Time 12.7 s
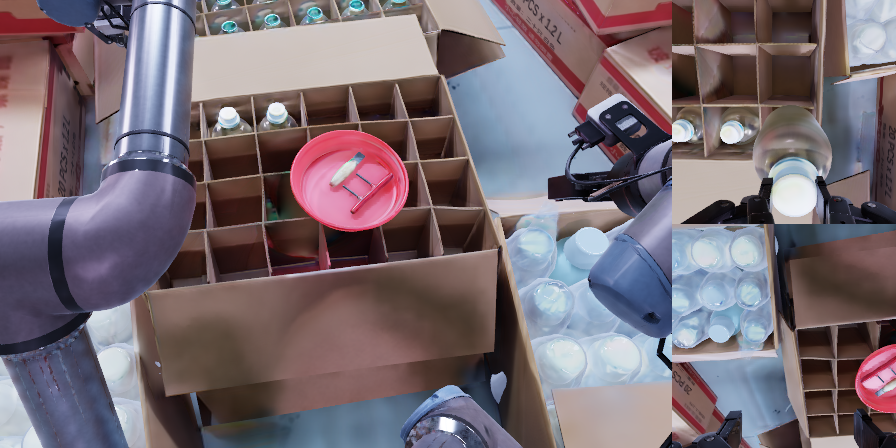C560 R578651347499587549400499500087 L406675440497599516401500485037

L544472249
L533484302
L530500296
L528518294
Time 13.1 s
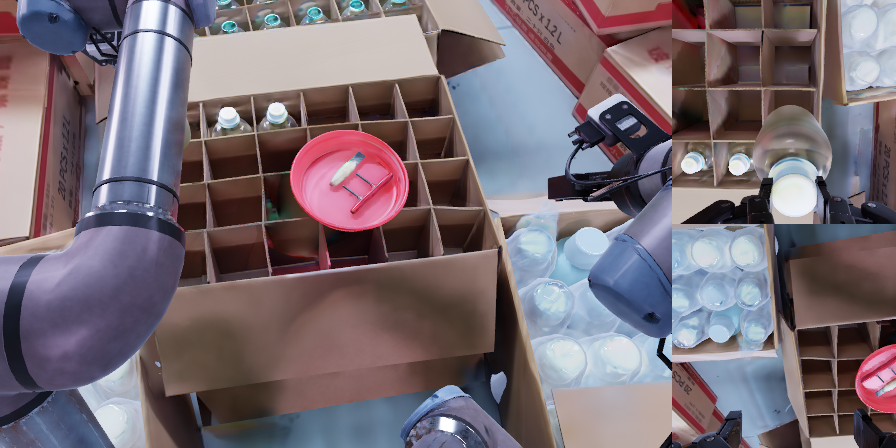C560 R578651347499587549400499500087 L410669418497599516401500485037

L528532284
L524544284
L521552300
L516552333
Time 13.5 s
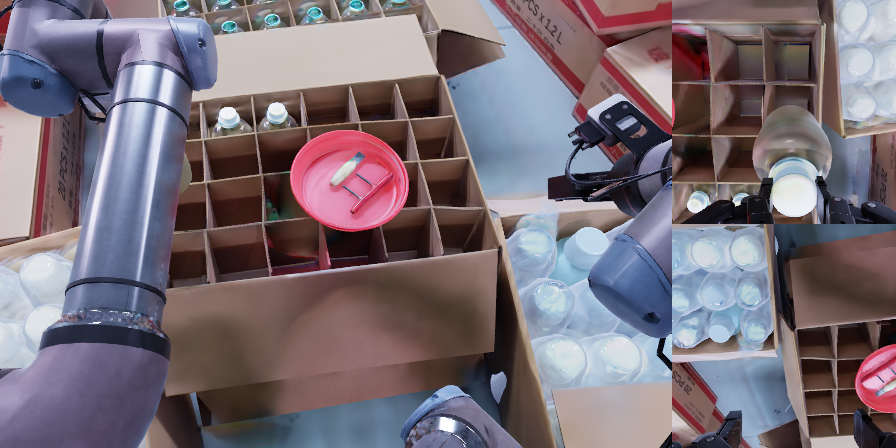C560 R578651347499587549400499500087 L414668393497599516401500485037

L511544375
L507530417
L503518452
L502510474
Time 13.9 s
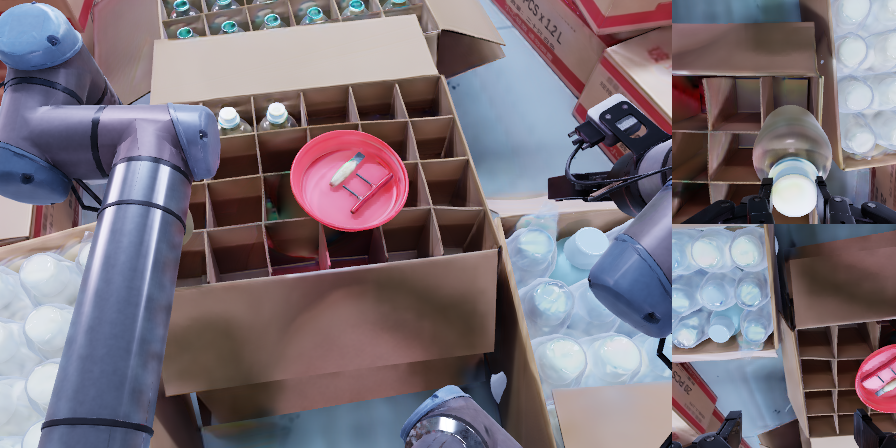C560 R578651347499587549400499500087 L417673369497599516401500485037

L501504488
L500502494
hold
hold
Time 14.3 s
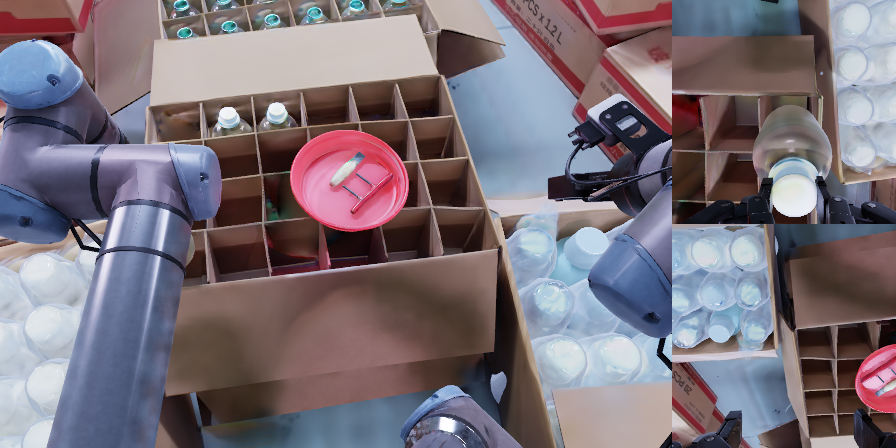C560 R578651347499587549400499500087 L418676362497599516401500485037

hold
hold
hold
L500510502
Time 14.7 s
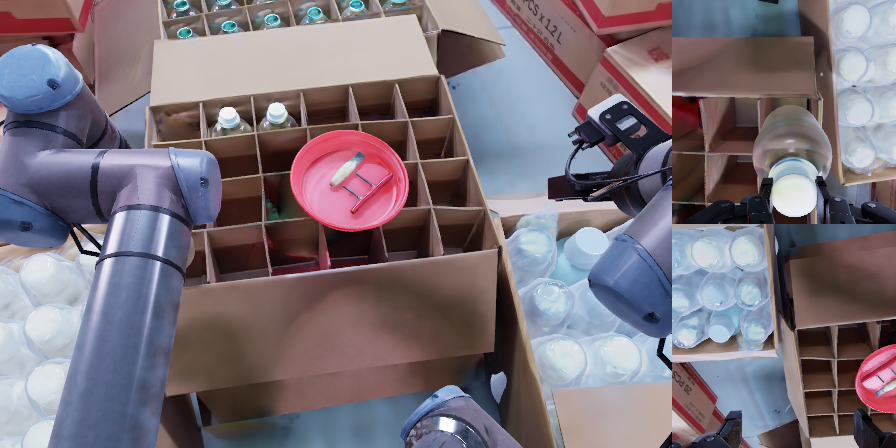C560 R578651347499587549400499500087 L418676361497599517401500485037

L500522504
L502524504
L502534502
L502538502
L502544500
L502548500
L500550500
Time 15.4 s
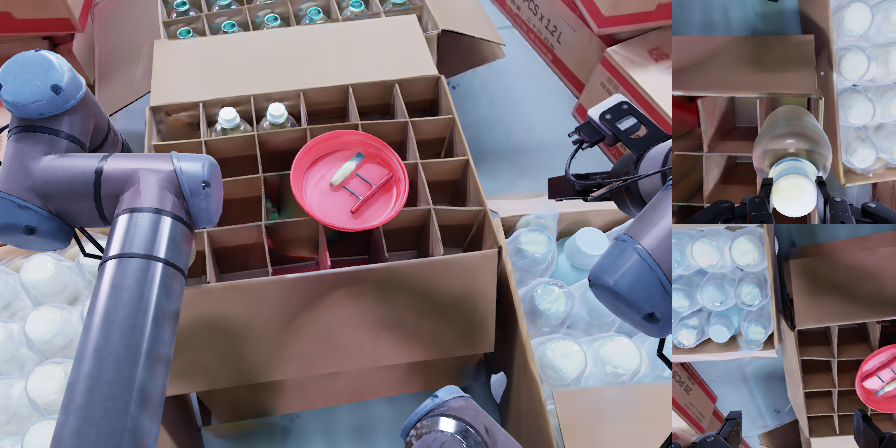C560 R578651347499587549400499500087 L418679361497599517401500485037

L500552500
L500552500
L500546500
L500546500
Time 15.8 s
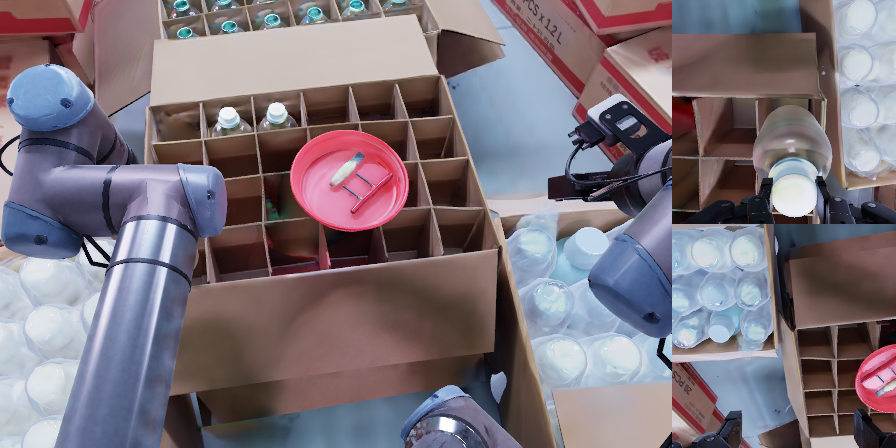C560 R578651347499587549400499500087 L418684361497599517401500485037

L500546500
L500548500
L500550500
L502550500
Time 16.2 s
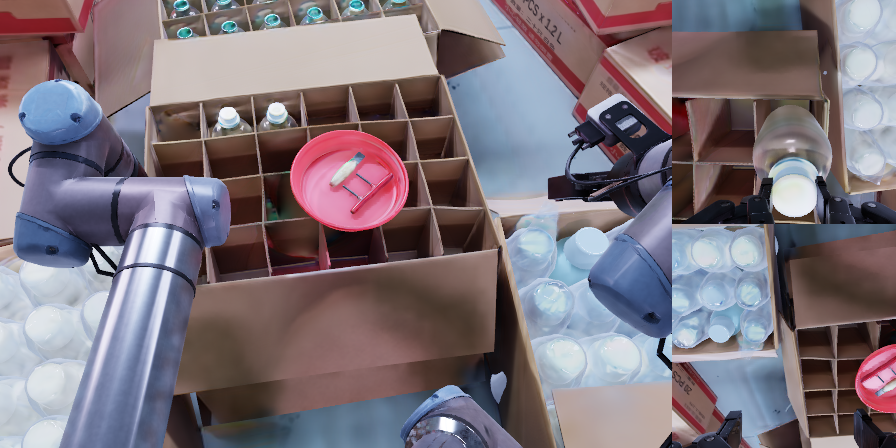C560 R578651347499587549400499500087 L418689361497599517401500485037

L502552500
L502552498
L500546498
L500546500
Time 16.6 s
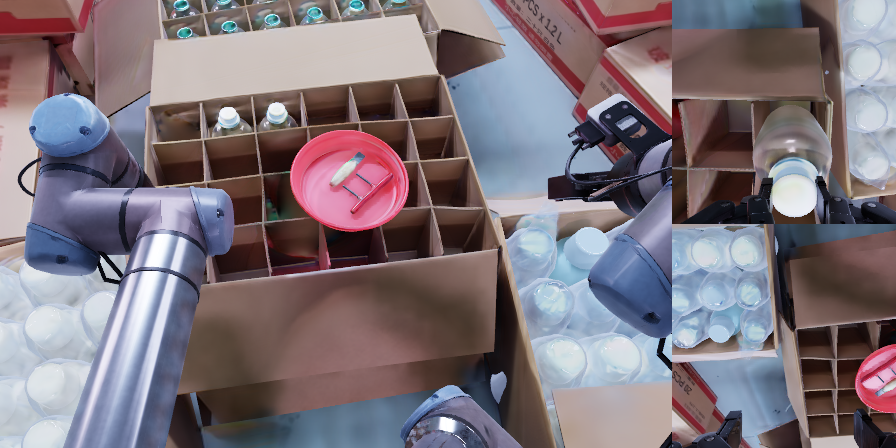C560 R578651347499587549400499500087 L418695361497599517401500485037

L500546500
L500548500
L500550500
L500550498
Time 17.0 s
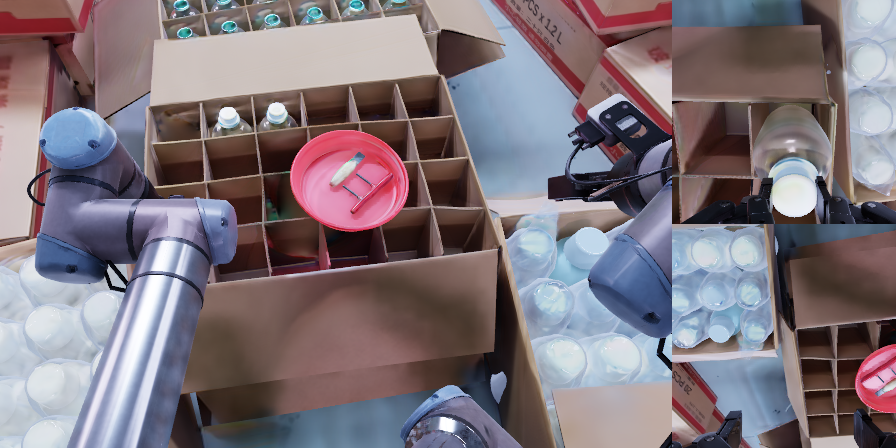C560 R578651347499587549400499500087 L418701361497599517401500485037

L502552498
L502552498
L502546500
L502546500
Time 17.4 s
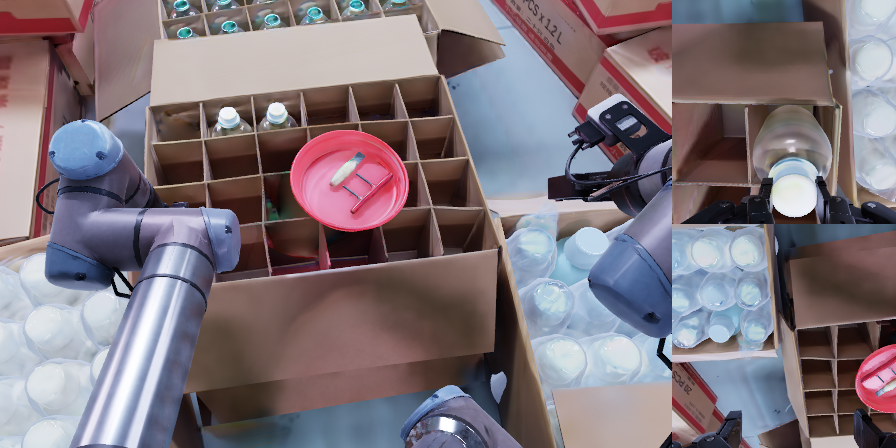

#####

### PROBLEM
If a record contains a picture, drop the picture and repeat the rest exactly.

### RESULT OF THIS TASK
Time 12.7 s
C560 R578651347499587549400499500087 L406675440497599516401500485037

L544472249
L533484302
L530500296
L528518294
Time 13.1 s
C560 R578651347499587549400499500087 L410669418497599516401500485037

L528532284
L524544284
L521552300
L516552333
Time 13.5 s
C560 R578651347499587549400499500087 L414668393497599516401500485037

L511544375
L507530417
L503518452
L502510474
Time 13.9 s
C560 R578651347499587549400499500087 L417673369497599516401500485037

L501504488
L500502494
hold
hold
Time 14.3 s
C560 R578651347499587549400499500087 L418676362497599516401500485037

hold
hold
hold
L500510502
Time 14.7 s
C560 R578651347499587549400499500087 L418676361497599517401500485037

L500522504
L502524504
L502534502
L502538502
L502544500
L502548500
L500550500
Time 15.4 s
C560 R578651347499587549400499500087 L418679361497599517401500485037

L500552500
L500552500
L500546500
L500546500
Time 15.8 s
C560 R578651347499587549400499500087 L418684361497599517401500485037

L500546500
L500548500
L500550500
L502550500
Time 16.2 s
C560 R578651347499587549400499500087 L418689361497599517401500485037

L502552500
L502552498
L500546498
L500546500
Time 16.6 s
C560 R578651347499587549400499500087 L418695361497599517401500485037

L500546500
L500548500
L500550500
L500550498
Time 17.0 s
C560 R578651347499587549400499500087 L418701361497599517401500485037

L502552498
L502552498
L502546500
L502546500
Time 17.4 s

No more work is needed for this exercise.